FIG. 6b discloses the waveforms from the generator combined with a signal from the position sensor. These signals are displayed as functions of position and time. This consistent periodic spike may calibrate the signal from the generator. Over time, due to heat, mechanical stress, material elastic yields, vibration, and/or pressure, the readings from generator may drift. The position sensor's signal may spike as its components cross once every rotation. In some embodiment, a plurality of position sensors may be used at different azimuths to help calibrate the generator's signal.

FIG. 7 discloses a downhole network 717 that may be used to transmit information along a drill string 100. The network 717 may include multiple nodes 718a-e spaced up and down a drill string 100. The nodes 718a-e may be intelligent computing devices 718a-e, or may be less intelligent connection devices, such as hubs or switches located along the length of the network 717. Each of the nodes 718 may or may not be addressed on the network 717. A node 718e may be located to interface with a bottom hole assembly 102 located at the end of the drill string 100. A bottom hole assembly 102 may include a drill bit, drill collar, and other downhole tools and sensors designed to gather data and perform various tasks.

As signals from downhole tools are obtained, they may be transmitted uphole or downhole using the downhole network 717. This may assist downhole tools in communicating with each other. The downhole network 717 may be in electrical communication with an uphole computing device 728. The electronic processing device 208 and D&I 207 may be in electrical communication with the downhole network 717.

Transmitting the jack element's orientation signal to the surface may allow drillers to make real time decision and correct drill string trajectories that are off of the desired path before trajectory correction.
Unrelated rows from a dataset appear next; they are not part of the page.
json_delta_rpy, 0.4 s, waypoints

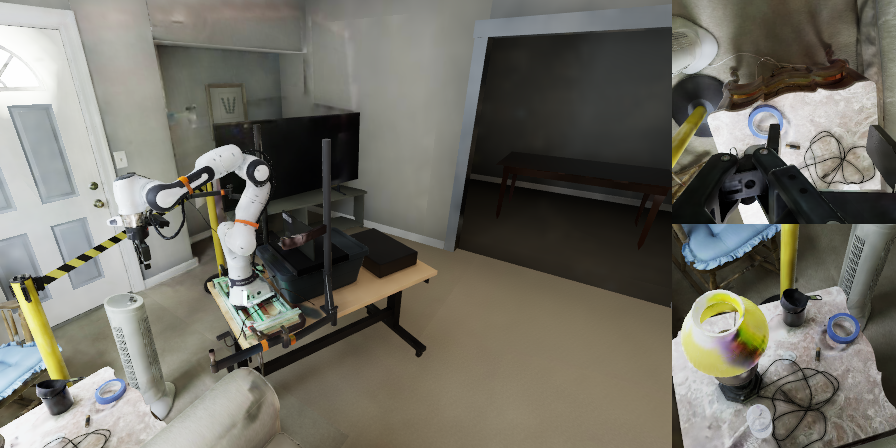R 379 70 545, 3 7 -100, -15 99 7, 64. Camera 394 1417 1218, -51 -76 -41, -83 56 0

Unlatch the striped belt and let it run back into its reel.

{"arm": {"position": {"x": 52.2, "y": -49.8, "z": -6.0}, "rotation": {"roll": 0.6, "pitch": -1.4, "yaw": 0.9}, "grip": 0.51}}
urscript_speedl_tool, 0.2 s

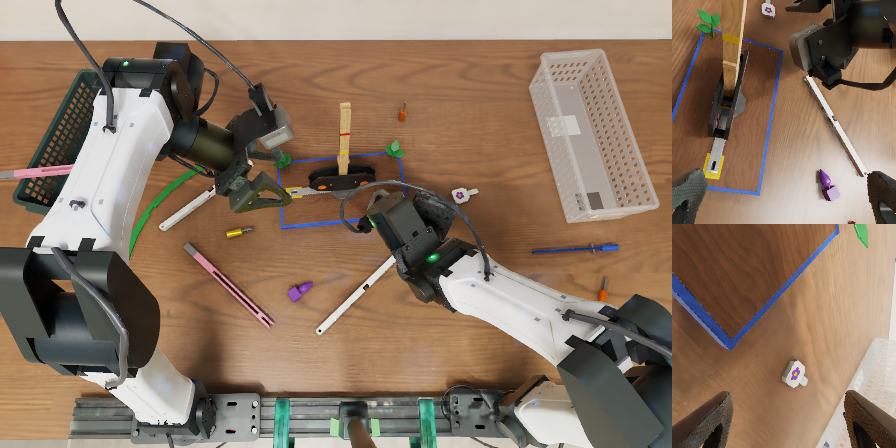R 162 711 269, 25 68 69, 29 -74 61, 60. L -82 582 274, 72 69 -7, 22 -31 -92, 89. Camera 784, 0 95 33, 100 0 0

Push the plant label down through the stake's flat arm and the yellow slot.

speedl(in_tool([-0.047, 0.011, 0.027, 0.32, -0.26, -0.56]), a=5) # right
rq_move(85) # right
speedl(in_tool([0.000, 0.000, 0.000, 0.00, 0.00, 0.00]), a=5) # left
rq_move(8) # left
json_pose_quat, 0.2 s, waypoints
In some embodiments, the signal may be transmitted wirelessly to off site locations once the signal is at the surface. Such an embodiment would allow drilling experts to position themselves in a central location and monitor multiple wells at once.

FIG. 8 discloses a position feedback sensor 202 with an optical encoder 800. The optical encoder 800 may comprise mirrors 801 and a reader 800. The mirrors 801 may reflect back a signal sent from the reader 800 to determine a rotation position of the shaft 309. The optical encoder 800 may be powered by a downhole electrical source such as the generator 203.

FIG. 9 discloses a position feedback sensor 202 with a mechanical switch 900 adapted to track the position of the shaft 309. As the shaft 309 turns, the mechanical switch 900 may track the position of the shaft 309 by detecting the switch components mechanical contact with each other as they pass.

In some embodiments, the position feedback sensor comprises a resolver, a coil, a magnetic, piezoelectric material, magnetostrictive material, or combinations there.

Whereas the present invention has been described in particular relation to the drawings attached hereto, it should be understood that other and further modifications apart from those shown or suggested herein, may be made within the scope and spirit of the present invention.